Тут сразу выстрел. В грудь попал — подлюка, сосок аж разрубил. На спине из раны толчками хлобыстала кровь. Увидел я и навсегда запомнил. С тех пор кровь матери во сне и наяву стучит под моим горлом.
Был я до того хохотун неугомонный. С той поры будто подменили. После матери ни к кому душа уж не лежала. Подрос. В тюряге первую наколку сделал: «Не забуду мать родную».
— Сидор Поликарпыч, — перебил Трофимова Гарькавый. — Я семи лет от роду родителей лишился. Отец — на фронте погиб, а мать — с голоду зачахла. Помню, последний кусок, каждую корочку и жмых отдавала мне, а сама ослабла, застыла, в горячке померла.
— Моего отца в тридцать шестом, в ежовщину гады забрали, — не разжимая зубов сказал Черепеня. — Мать уборщицей в школе устроилась. Работала полторы смены и получала на руки 220 рублей. Я и воровать-то пошел, мать жалеючи.
Черепеня цыркнул слюной сквозь сжатые зубы, затем продолжал злобно чеканить:
— Да что там трёкать: сытый голодного не разумеет. У вас, небось, у каждого руки в крови, поэтому при телесах, холёные, гладкие, белые, научно губами шлёпаете, диссертации пишете: какую там вошь пымать сподручнее — сытую, чи голодную. На нашей крови и поте, на замученных наших матерях отожрались, дипломов нахватали, очки надели, вумные пузыри пущаете.
Черепеня скрипнул зубами и, расталкивая товарищей, направился к дверцам машины. Припав к решетчатому окошку, он обратился к старшине:
— Так договорились, начальник, замолвишь словечко старшому вагона, чтоб нас по пяти в клетки «Столыпина» рассадил?

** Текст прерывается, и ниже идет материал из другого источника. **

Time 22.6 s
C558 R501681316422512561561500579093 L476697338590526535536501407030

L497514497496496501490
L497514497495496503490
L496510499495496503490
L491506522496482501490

Старшина молчал. Поигрывал желваками челюстей. Потом неожиданно шепнул:
— А где барашка в бумажке?
— Зараз, мигом, — засуетился Черепеня.
— Втихаря! Потаюхой! Хитромудрые промеж нас, — предупредил старшина.
— «Клык», давай зажигалку! — скомандовал Черепеня. — Я даю две пачки сигарет. «Щипач», давай носовые платки — они нам ни к чему.
— Хватит идолу, — рокотнул Трофимов. — И так богатство.
В это время машина стала разворачиваться и люди увидели через дверное окошко два арестантских вагона, так называемые «Столыпины», на пустынном тупике.
К автомобилю подошел старший сержант.
— Давай скорее, старшина, вот-вот маневровый паровоз подкатит.
Стали выгружаться. Многие, и первым Гарькавый, едва глотнув свежего воздуха, стали блевать. Не избег этого и Юра Пивоваров.
3
Арестантские вагоны прицепили к поезду.
Журин лежал на верхней полке и смотрел на вокзальный перрон через маленькое, размером чуть не в ладонь, зарешеченное окошко под потолком.
По перрону бегали, кричали, суетились женщины в колхозных кацавейках, нагруженные мешками с городским хлебом, мужчины с самодельными фанерными чемоданами и «сидорами» — узлами из мешковины. Кто-то надрывно кричал. Мальчик тоненьким голоском заморыша звал и звал исчезнувшую мать, а старушка, протягивая к кому-то высохшие руки, вопила:
— Украли! Господи! Украли, идолы! Все — начисто! Пымай, яви милость! Господи!
После ухода пригородного поезда паника утихла. Мимо Журина замелькали шляпы и воротники из серого каракуля, офицерские погоны и шубки барынь; раскормленные зобастые дамы и их тощие, заезженные мужья. Шел служивый приказный люд гигантской бюрократической машины, зажавшей всех и все.
Люди шли сосредоточенные или рассеянно глядевшие по сторонам, но никто не останавливал взора на арестантских вагонах. Видно было, что это примелькалось, не удивляет и не интересует.
— Эгоисты, — думал Журин, глядя на холёные, надменные равнодушные физиономии. — Им-то наплевать на нашу смертную беду. Чем нам хуже, тем им лучше. Сок наших жизней взбадривает и их. Близкие, и те, небось, погорюют и забудут. «С глаз долой — из сердца вон». Может быть, даже со временем будут радоваться, что посадили. Жилплощадь освободилась, вещички остались, да и кроме того, в чем-нибудь желанном близкий человек всегда мешает.
Наконец поехали.
Больше часа мелькали в окне высокие платформы пригородных станций, пестрые начальничьи дачи, притихшие городки. Потом под лохматым небом раскинулась русская бескрайняя ширь.